Students go on being students. Most report dutifully and await for the next instruction. The Ghost Dance doesn’t seem to knock them in the head the way it does me. Of all the horrors that populate US History since 1865, few seem to me as unrelentingly sad. If one was ever tempted to see religious belief as an escape from reality, borne of the sheer desperation that comes from looking extinction in the face, what better evidence than the Ghost Dance might one find?

Therefore, it’s hard for me to check the Ghost Dance off the items-to-cover list and leave it at that. I don’t want to leave the ghost dancers in the pathetic place that history seems to assign them. I don’t think my reaction is all that unusual. Let’s not depict certain classes of folk as victims all the time, it’s sometimes argued; let’s point out instances of defiance, of collective and individual agency. The losers of history aren’t always losers. Sometimes they defy power. Sometimes they fight back just as nobly as the winners do.

In the case of the Ghost Dance, I’d like to try a different tack. I don’t want to think in terms of oppressors and victims, of winners and losers, but more generally of human beings and the kinds of things they do. The western Indians had tried everything. They tried resisting, and they tried assimilating. They tried signing treaties, and they tried giving up and asking for protection. If the Ghost Dance is where a people arrive when they’ve tried everything and nothing worked, they haven’t for a moment stopped being human. The Ghost Dance is the kind of thing human beings do.

And what kind of thing is that? It’s a ritual, a repeated act of patterned behavior, manifested and justified by a set of ideas. As such, it’s a form of expressive culture and not different in kind from many other forms of expressive culture. Expressive culture can be a way to process the most difficult and painful of contradictions. You are not who you thought you were. What you trusted has proven untrustworthy. Expressive culture creates space where incommensurable truths can stand side by side, where the logic of dreams is accommodated, and the living and the dead can converse. At this level of abstraction, the distinction between escaping reality and accepting reality begins to blur, along with the distinction between the winners and losers.

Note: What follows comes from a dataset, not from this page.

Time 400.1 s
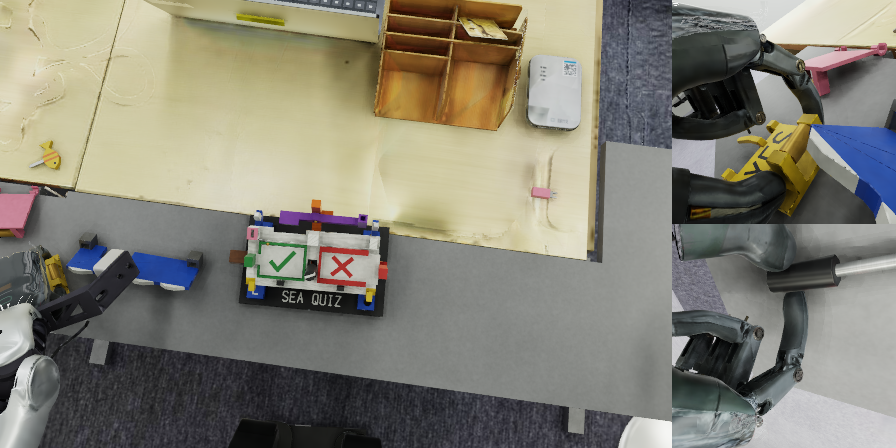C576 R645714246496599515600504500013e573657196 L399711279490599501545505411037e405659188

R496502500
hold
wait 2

Now I can see the Ghost Dance as something not so singular in its time. Buffalo Bill’s Wild West Show, for instance, was also a piece of expressive culture, a ritual behavior, a choreography played out again and again. It, too, was built on a set of beliefs and involved the wearing of costumes and the inculcation of performers and audiences in a shared fantasy or dream.

Sitting Bull, incidentally, had his suspicions about both the Ghost Dance and the Wild West Show, and yet played along with both. Dee Brown’s Bury My Heart at Wounded Knee includes a passage about Sitting Bull on his tour with the traveling show. His job was to display himself to the crowds. As a living relic, his presence added authority to the Custer’s Last Stand re-enactment that was the show’s major set piece. “He drew tremendous crowds,” Dee Brown writes.

Boos and catcalls sometimes sounded for the “Killer of Custer,” but after each show these same people pressed coins upon him for copies of his signed photograph. Sitting Bull gave most of the money away to the band of ragged, hungry boys who seemed to surround him wherever he went. He once told Annie Oakley, another one of the Wild West Shows stars, that he could not understand how white men could be so unmindful of their own poor. “The white man knows how to make everything,” he said, “but he does not know how to distribute it.”

What an interesting novel this could make, along the lines of The General in his Labyrinth: Sitting Bull reflects on the society and lifeways that have been lost while simultaneously getting a close-up view of the society and lifeways which have come to replace them. His thoughts follow this trajectory: The Ghost Dance may be a dance of defeat and a blatant denial of reality, but the dance of the Wild West Show denies realities, too. It denies the moral compromises, the betrayal of first principles, and all the ignoble acts of violence and painful contradictions which victory in the contest required. The Wild West Show is the fantasy spun by the winners in order to live with themselves.

Now that the victors and the victims are connected by the same pattern, we might connect ourselves to this pattern, too. The nineteenth century has no monopoly on escapist fantasies and denial. Coal continues to be extracted from the ground of Wyoming, Montana, and other western states. Oil continues to be pumped and pipelined across the Great Plains. For over two centuries we’ve been burning fossil fuels at an increasing rate, in exchange for the miracles of space travel, smartphones, and single-use plastics. What rituals aid us in living with ourselves?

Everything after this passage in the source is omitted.